2.3 Kinetic models
The King-Altman open-access tool
(http://www.biokin.com/tools/king-altman/index.html) was used to derive
mathematical equations for the kinetic schemes described under Results.
Differential equations have the general form, \(v\) = N /D= d [X]/d t. The numerator (N ) and denominator
(D ) contain coefficients (derived according to fundamental
principles of enzyme kinetic theory (Segel, 1993) that group together
the microscopic rate constants into kinetic parameters. For each kinetic
scheme, an equation was additionally derived from the rate constants in
order to express the dependence of the rate ratio on the glycerol
concentration. A nomenclature is used in which microscopic rate
constants for forward and reverse direction of reaction are indicated as\(k_{+i}\) and \(k_{-i}\), with i indicating the step in the reaction
sequence.
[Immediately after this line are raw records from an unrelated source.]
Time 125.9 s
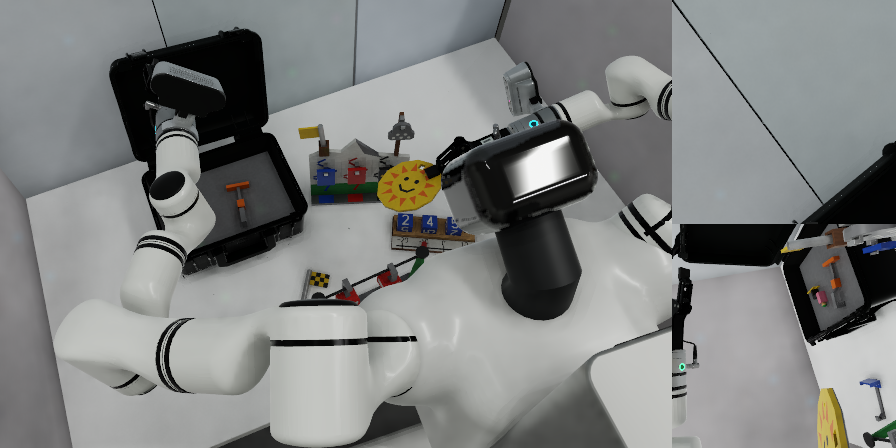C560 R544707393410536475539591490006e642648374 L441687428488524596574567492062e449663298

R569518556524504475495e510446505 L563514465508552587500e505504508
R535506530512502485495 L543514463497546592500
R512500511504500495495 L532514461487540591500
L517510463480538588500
Net rate constants (Cleland, 1975) are also used and indicated
as \(k^{\prime}\).
For data fitting, the Microsoft Excel 2019 add-in Solver was used. To
determine estimates of each microscopic rate constant, dependencies of\(v_{X}\) (on [GlcX]), \(v_{X}\) (on [GOH]) and\(\frac{v_{X}}{v_{H}}\) (on [GOH]) were fitted simultaneously by
maximizing the sum of respective coefficients of determination\(R^{2}\). Dependency of \(v_{H}\) on [GOH] was used to check
quality and consistency of the estimated parameters. Constraints on the
microscopic rate constants were derived from experimental (apparent)
kinetic parameters of Lm SucP and their use is described in the
Supporting Information (Table S2 – S4). Upper and lower boundaries forBa SucP rate constants were reasonably chosen for \(k_{-3}\)(Goedl, Sawangwan, et al., 2008).